Don't be fobbed off, persist.

Good luck


11-03-2003, 11:07 PM
most oem pc makers ( like HP,Dell etc ) have one year warrantys - even most "local" pc makers only have a one year warranty.

parts warrantys ie harddrive for example usually only have a one year and you'd be hard pressed to get a company like maxtor to give you a new drive/refund etc if your harddrive was bought before the new 1yr warranty came in ( dick smiths for example told me a maxtor harddrive that came into the store before the new warranty came into effect would only be sold with a one year! ) so good luck.

Now you know why sales staff "suggest" you should get that $150 extended warranty on your $2000 purchase! that would have given you three years! or why its suggested ( by your insureance company ) that you get a good quality spike protector?

and in the latest PC World NZ mag ( march 2003 page 22 ) Geoff Palmer has a article quoting that soon we ( as pc users ) may have to be careful if your pc gets a spike and then claim insurance... have a read! very interesting.


12-03-2003, 12:28 AM
Section 6 of the Consumers Guarantee Act 1993 deals with acceptable quality:

6. Guarantee as to acceptable quality---

(1) Subject to section 41 of this Act, where goods are supplied to a consumer there is a guarantee that the goods are of acceptable quality.

(2) Where the goods fail to comply with the guarantee in this
(a) Part II of this Act may give the consumer a right of redress
against the supplier; and
(b) Part III of this Act may give the consumer a right of redress
against the manufacturer.
Cf. 1908, No. 168, s. 16 (b); 1971, No. 147, s. 12; Consumer
Products Warranties Act 1977, s. 11 (4), 11 (7) (Saskatchewan)

Section 7 describes "Acceptable Quality":

7. Meaning of "acceptable quality''---

(1) For the purposes of section
6 of this Act, goods are of acceptable quality if they are as---
(a) Fit for all the purposes for which goods of the type in question
are commonly supplied; and
(b) Acceptable in appearance and finish; and
(c) Free from minor defects; and
(d) Safe; and
(e) Durable,---

as a reasonable consumer fully acquainted with the state and condition
of the goods, including any hidden defects, would regard as acceptable,
having regard to---
(f) The nature of the goods:
(g) The price (where relevant):
(h) Any statements made about the goods on any packaging or label on
the goods:
(i) Any representation made about the goods by the supplier or the
(j) All other relevant circumstances of the supply of the goods.

(2) Where any defects in goods have been specifically drawn to the
consumer's attention before he or she agreed to the supply, then
notwithstanding that a reasonable consumer may not have regarded the
goods as acceptable with those defects, the goods will not fail to
comply with the guarantee as to acceptable quality by reason only of
those defects.

(3) Where goods are displayed for sale or hire, the defects that are
to be treated as having been specifically drawn to the consumer's
attention for the purposes of subsection (2) of this section are those
disclosed on a written notice displayed with the goods.

(4) Goods will not fail to comply with the guarantee of acceptable
quality if---
(a) The goods have been used in a manner, or to an extent which is
inconsistent with the manner or extent of use that a reasonable
consumer would expect to obtain from the goods; and
(b) The goods would have complied with the guarantee of acceptable
quality if they had not been used in that manner or to that

(5) A reference in subsections (2) and (3) of this section to a defect
means any failure of the goods to comply with the guarantee of
acceptable quality.
Cf.
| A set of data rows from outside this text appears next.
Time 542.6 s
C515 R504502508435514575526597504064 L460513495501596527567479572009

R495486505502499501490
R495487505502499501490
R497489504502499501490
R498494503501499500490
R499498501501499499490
Consumer Products Warranties Act 1977, ss. 2 (a), 34

All sections of the Act may be viewed here (http://rangi.knowledge-basket.co.nz/gpacts/public/text/1993/an/091.html)


12-03-2003, 08:05 AM
The Consumers' Guarantee Act is a wonderful piece of legislation that seemingly provides the end user with greatly improved protection from ending up with shoddy goods.

The only problem I have with it is that no-one seems to have told the retailers nor the manufacturers about it.

Take, for example, my local electrical goods supplier who, a couple of times replaced small items when the warranty period was only recently expired. But when a 2 1/2 year old deep fat fryer failed in normal and moderate use, he dug his heels in and refused to replace the plastic handle that had disintegrated.

This guy has an absolute conviction that his liability to his customers ends with the supplier's warranty. I quoted the CGA to him and he played dumb and changed the subject. He did contact the suppliers on my behalf and they showed the same attitude.

OK, what do I do now?

Take him to Court for $36?

Even if it were for $3000 should I employ a lawyer and risk losing my case plus legal costs (a not unlikely outcome I am advised).

I am afraid the CGA is an illusion and retailers and suppliers know it.

Anyone had any experiences in invoking their legal rights with this or any other consumer legislation?

12-03-2003, 08:24 AM
A friend of mine bought a gun,in the add it had a case,when he asked for the case he was told that was not included,he rang consumer,they told him to go back and tell them he was entitled to a case,he did and they handed over a case and a box of shells.In my case,my stain supplier made new stain 300% thinner and called it a new name at the same price,the consumer said I didnt have to buy because they made no claim about product,so I am to be ripped off in spite of CGA.

12-03-2003, 08:33 AM
I read in a Consumer mag recently that a woman on Chch bought an IBM laptop from Harvey Norman about 5 years ago. After that time the HDD in the laptop died. Of cause it only has a 3 year warranty but she took it to court and won. Harvey Norman had to pay for a replacement drive and labour as she had had it fixed at Dick Smith.

So going by that story you should be able to get something done.

Just note though that the CGA doesn't cover you if you bought the PC (or any item) for business use.

Billy T
12-03-2003, 09:12 AM
But for the business goods exemption to apply in the fullest sense, the supplier must state in their conditions of sale that the CGA will not apply to products/services suplied for business use. I think you will find an example of this on most business receipts, including DSE.

To Brig:

You don't need a Lawyer and if your loss is only $36 or less it is probably not worth using the Disputes Tribunal. Some problems you have to swallow because your actual loss does not warrant the stress and effort of following through. That is not to say that you should give up easily, see the keys to success below.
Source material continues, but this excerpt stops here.